The exception is prolonged, intense exercise in heat and humidity. A football player doing two-a-day practices in August, for example, loses enough sodium through sweat that a sports drink can genuinely help replace it. But a teen playing a one-hour soccer game or doing a regular gym workout just needs water. If the activity lasts under 60 to 90 minutes and isn’t in extreme heat, save the sports drink.
Can You Drink Too Much Water?
Yes, though it’s uncommon. Drinking large amounts of water over a short period can dilute sodium levels in the blood, a condition called hyponatremia. This happens when fluid intake far exceeds what the body loses through sweat and urination, and the kidneys can’t clear the excess fast enough. The most important risk factor is sustained, excessive fluid intake beyond what’s actually being lost.
This is most relevant for teen athletes in endurance events lasting more than four hours, like distance running or cycling. Other risk factors include being new to a sport, being undertrained, and taking common pain relievers like ibuprofen during exercise, which can worsen water retention. Symptoms of overhydration include confusion, nausea, headache, and in severe cases, seizures. The fix is straightforward: drink to thirst rather than forcing fluids on a rigid schedule, and don’t assume that more water always equals better performance.
Practical Tips for Hitting Your Target
Carrying a reusable water bottle is the single most effective habit for staying hydrated. Teens who have water within arm’s reach drink more throughout the day without thinking about it. A standard reusable bottle holds about 500 to 750 milliliters, so filling it two to three times covers the daily recommendation for most teens.

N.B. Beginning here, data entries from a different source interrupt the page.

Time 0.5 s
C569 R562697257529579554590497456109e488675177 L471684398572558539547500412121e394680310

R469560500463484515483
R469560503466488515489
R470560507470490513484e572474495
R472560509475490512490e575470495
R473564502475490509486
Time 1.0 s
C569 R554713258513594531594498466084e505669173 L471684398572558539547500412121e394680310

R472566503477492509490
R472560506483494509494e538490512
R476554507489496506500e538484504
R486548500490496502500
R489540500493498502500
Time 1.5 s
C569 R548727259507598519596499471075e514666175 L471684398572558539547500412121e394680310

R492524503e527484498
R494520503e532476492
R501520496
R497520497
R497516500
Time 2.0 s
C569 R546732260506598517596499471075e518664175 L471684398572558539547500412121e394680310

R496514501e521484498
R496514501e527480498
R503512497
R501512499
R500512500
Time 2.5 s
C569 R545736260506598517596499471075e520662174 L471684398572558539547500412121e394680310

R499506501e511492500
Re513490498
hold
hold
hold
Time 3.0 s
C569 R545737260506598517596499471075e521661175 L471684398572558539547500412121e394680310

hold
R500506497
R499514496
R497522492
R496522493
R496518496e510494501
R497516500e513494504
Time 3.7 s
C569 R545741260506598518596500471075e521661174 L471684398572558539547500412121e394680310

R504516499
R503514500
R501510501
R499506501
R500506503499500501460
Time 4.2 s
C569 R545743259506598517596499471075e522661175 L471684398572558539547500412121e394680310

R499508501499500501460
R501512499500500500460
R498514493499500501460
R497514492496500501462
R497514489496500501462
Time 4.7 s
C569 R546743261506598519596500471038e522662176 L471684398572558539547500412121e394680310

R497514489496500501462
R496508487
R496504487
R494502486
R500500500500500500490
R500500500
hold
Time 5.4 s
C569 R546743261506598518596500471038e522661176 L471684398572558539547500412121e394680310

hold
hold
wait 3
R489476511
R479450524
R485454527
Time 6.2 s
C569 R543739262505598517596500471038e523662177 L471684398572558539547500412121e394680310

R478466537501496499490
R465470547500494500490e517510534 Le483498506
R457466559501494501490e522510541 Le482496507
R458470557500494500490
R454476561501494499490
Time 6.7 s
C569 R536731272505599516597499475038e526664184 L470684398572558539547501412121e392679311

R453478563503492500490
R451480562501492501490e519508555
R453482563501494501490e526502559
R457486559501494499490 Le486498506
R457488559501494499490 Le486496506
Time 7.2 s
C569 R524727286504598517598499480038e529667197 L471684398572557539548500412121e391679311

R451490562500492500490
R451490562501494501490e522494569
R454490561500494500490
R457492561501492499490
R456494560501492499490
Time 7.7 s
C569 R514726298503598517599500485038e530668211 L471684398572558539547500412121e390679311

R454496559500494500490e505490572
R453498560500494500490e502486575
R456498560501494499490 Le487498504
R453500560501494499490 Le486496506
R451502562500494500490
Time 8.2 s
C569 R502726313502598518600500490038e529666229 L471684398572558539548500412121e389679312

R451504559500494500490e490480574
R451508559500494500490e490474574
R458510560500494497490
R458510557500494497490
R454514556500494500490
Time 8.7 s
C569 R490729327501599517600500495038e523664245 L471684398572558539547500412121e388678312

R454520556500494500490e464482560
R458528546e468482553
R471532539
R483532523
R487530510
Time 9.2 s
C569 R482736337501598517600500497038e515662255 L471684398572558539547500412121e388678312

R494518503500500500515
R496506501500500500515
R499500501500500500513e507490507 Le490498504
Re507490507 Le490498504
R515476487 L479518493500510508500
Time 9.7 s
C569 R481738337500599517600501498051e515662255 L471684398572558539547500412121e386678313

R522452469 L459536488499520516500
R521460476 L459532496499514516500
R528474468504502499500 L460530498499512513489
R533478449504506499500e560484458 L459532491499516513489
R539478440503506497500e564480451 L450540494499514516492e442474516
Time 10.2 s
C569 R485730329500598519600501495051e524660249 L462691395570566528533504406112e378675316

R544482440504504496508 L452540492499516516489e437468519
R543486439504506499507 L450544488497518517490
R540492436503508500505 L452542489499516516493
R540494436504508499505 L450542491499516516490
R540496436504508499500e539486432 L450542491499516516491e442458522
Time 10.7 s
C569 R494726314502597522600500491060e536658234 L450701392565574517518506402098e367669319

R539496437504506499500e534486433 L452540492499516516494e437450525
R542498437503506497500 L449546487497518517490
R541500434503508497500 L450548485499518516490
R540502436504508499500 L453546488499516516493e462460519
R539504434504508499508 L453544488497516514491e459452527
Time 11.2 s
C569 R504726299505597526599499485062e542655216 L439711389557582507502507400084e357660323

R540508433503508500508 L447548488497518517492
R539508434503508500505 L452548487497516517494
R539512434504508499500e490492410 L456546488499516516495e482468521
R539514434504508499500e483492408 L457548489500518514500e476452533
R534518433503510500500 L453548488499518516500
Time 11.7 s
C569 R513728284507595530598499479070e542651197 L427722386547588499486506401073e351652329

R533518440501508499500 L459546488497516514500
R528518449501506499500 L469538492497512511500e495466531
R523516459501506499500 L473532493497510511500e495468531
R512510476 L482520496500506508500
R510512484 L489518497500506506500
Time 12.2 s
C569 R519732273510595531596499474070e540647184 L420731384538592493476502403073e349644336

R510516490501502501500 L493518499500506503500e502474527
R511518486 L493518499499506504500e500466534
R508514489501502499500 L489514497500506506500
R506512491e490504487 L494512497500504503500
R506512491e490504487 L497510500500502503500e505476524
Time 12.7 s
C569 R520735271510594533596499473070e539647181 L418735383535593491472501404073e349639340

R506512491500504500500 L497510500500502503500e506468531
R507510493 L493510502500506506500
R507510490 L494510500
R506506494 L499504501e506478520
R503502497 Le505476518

Drinking a glass of water with each meal and one between meals creates an easy framework. Fruits like watermelon, oranges, and strawberries are roughly 85 to 92% water, so snacking on them contributes meaningfully to your total. Vegetables like cucumbers and celery are similarly water-rich. If plain water feels boring, adding sliced fruit or a splash of juice can make it more appealing without turning it into a sugary drink.
Certain situations call for extra attention. Hot weather, air-conditioned buildings (which are surprisingly dehydrating), altitude, and illness with fever, vomiting, or diarrhea all increase fluid needs beyond the baseline. During these times, drinking before you feel thirsty is a smart strategy, since thirst tends to show up after dehydration has already started.